Creating Dutch dictionary for android

As a follow up to yesterdays post, a howto for creating the LatinIME dictionary (in this case raw-nl/main.dict) files!

All info necessary to do so is readily available on http://code.google.com/p/softkeyboard/wiki/BinaryDictionaries

As a base, you need a wad of decent text, the more the better! The quality of the dictionary will improve as more data is fed into the file. The example on SoftKeyboard uses the Wikipedia for bulk text!

The dutch dump is available on http://download.wikimedia.org/nlwiki/20100813/ Considering the different dumps, I chose the one containing the Articles, templates, image descriptions, and primary meta-pages, but not the revision or user data..

2010-08-13 16:17:13 done Articles, templates, image descriptions, and primary meta-pages.
2010-08-13 16:17:13: nlwiki 1003105 pages (382.643/sec), 1003105 revs (382.643/sec), 92.5% prefetched, ETA 2010-08-13 16:59:24 [max 1971556]
This contains current versions of article content, and is the archive most mirror sites will probably want.
pages-articles.xml.bz2 549.0 MB

The Softkeyboard explenation offers the following bash script to analyse the wad of text into a weighed word list.

My blog screws up code, check gertschepens.be or the original page for the commands
Code from Softkeyboard, contributed by Jacob Nordfalk

This creates a weighed and sorted list of the words in the file.
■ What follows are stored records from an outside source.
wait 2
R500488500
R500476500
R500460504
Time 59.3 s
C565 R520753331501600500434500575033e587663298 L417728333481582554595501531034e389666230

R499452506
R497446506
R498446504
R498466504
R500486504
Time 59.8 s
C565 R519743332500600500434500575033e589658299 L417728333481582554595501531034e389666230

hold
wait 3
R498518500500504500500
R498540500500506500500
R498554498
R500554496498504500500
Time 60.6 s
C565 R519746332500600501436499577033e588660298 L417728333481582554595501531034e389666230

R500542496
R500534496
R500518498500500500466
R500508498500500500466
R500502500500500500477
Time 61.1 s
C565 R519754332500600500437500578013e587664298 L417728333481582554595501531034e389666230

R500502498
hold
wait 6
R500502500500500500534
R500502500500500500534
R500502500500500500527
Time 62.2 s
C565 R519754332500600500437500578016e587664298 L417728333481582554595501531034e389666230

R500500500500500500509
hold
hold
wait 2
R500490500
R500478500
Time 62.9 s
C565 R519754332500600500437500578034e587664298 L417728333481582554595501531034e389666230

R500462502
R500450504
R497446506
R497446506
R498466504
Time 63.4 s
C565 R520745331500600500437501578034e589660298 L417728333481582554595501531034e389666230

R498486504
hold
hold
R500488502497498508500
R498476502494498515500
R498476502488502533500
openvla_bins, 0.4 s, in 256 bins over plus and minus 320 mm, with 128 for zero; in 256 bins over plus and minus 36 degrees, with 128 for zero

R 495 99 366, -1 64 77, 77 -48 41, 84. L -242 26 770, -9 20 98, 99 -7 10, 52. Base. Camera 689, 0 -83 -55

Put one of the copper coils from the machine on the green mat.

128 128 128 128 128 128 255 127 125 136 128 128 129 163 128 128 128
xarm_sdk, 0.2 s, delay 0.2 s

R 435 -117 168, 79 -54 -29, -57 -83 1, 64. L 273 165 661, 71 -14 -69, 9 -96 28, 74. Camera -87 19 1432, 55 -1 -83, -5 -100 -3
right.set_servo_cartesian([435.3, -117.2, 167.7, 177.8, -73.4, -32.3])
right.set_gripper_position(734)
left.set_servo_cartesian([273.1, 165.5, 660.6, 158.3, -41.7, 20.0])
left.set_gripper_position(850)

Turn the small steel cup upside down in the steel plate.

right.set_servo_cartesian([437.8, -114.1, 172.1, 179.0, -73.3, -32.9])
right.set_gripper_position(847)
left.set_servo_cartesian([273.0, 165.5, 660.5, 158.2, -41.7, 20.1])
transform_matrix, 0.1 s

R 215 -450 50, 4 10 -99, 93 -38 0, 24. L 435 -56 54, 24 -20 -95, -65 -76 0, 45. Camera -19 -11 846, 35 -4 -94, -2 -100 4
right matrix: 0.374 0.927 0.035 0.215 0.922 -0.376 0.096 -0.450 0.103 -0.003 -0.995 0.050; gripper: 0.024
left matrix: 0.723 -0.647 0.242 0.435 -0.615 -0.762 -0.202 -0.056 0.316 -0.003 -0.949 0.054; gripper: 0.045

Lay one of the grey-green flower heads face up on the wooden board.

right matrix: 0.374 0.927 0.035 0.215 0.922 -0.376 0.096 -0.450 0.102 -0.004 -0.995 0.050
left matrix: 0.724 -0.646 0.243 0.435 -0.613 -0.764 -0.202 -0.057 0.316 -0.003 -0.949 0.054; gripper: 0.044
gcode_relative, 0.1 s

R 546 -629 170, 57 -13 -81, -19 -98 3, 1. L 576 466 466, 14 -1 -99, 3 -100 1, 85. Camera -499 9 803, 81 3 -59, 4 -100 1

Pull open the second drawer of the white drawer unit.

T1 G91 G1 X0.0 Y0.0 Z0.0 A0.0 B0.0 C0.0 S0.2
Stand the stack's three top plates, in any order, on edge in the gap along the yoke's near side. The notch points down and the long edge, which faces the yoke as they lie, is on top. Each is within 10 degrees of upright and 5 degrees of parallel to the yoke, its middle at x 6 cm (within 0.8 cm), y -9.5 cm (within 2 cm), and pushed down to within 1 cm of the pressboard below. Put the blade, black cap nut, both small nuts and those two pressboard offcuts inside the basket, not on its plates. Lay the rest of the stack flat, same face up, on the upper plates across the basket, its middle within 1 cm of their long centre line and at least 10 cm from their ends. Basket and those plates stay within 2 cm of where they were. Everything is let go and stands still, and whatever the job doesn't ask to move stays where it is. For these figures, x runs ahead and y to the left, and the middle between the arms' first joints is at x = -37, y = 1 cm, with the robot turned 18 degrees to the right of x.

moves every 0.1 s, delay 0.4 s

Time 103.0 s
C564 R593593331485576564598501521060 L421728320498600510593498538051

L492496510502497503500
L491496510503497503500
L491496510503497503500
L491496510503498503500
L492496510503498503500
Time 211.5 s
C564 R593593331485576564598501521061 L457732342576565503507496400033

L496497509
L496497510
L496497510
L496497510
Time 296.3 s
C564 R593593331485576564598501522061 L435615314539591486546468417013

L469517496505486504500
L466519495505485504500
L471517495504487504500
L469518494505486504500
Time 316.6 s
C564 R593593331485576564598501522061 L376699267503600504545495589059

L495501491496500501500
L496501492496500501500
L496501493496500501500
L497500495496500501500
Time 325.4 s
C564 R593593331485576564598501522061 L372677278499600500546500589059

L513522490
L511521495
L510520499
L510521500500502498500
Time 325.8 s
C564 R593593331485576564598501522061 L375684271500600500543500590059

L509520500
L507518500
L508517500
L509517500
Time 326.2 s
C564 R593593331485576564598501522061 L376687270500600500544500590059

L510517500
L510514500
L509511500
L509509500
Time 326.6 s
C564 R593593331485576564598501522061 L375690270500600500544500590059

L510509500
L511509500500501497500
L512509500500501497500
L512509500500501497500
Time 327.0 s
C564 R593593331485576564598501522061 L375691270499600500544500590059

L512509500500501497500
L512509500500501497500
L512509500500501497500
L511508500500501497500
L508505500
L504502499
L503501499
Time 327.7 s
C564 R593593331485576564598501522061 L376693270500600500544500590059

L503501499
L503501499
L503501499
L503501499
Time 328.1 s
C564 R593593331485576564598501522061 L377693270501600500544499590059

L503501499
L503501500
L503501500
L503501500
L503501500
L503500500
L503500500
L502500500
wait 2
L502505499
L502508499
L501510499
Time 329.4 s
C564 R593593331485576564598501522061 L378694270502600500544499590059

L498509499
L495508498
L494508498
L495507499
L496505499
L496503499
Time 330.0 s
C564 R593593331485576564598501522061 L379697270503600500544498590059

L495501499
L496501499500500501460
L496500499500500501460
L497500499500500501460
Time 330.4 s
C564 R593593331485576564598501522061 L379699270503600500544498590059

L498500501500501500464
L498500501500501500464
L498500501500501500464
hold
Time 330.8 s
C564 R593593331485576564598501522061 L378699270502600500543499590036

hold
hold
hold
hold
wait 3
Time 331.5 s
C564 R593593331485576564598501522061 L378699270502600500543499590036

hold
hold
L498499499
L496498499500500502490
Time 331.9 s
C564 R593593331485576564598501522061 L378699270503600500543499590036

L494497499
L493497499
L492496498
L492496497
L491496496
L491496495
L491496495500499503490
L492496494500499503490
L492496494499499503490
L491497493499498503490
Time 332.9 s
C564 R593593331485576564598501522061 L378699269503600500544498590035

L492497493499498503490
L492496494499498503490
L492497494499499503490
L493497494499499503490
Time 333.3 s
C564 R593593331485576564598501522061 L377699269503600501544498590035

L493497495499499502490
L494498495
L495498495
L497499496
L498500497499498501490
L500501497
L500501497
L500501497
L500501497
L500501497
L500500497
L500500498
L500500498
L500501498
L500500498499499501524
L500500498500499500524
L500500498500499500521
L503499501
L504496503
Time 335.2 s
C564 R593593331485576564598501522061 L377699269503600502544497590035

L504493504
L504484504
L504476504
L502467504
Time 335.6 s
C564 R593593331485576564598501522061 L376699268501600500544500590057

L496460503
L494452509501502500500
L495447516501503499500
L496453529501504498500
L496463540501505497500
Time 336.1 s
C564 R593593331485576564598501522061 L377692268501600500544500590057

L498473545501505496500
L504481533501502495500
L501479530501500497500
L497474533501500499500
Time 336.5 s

The more data, the more reliable this set will be. (The database dump of a dutch forum would be a nice addition to get more of the common language in there, as a counterweight to the dictionary wording.)
The weighed values are between 194 and 8671269 (this is the # of times a word is found in the text) in case of this specific export. The sample.xml however speaks of a frequency value from 0 to 255.

So I created a perl script to fix the numbering; the script needs a sorted list, frequent words first, infrequent ones later. It cycles trough and replaces the initial numbering (in the correctly formatted xml) by the weighed alternative.

The source is not available here for formatting reasons; click the Perl script link!

Once we have a decent .xml, all we need to do is convert it to the necessary .dict format, which is described in the Softkeyboard text; and the necessary software is in their repositories.

After this, we have a valid main.dict file, ready to be compiled into a LatinIME pack. Compiling all languages into the pack will not be possible due to very limited space on the system partition (My magic has about 1 MB free space on its /system partition), so a solution will have to be found to store the dictionary files out of the LatinIME keyboard apk. (which is preferable at any rate!) My dutch dictionary was submitted to CM but will probably not make it in until the external/internal dictionary problem is solved! (in the mean while, Im using a home-rolled version! The default CM keyboard with added raw-nl, currently available here)

Edit: I apparently typed “SoftPedia” a couple of times instead of “the Softkeyboard Wiki” – Must’ve been very tired while putting that together :/ Sorry for the confusion. At any rate – all the necessary links are in there.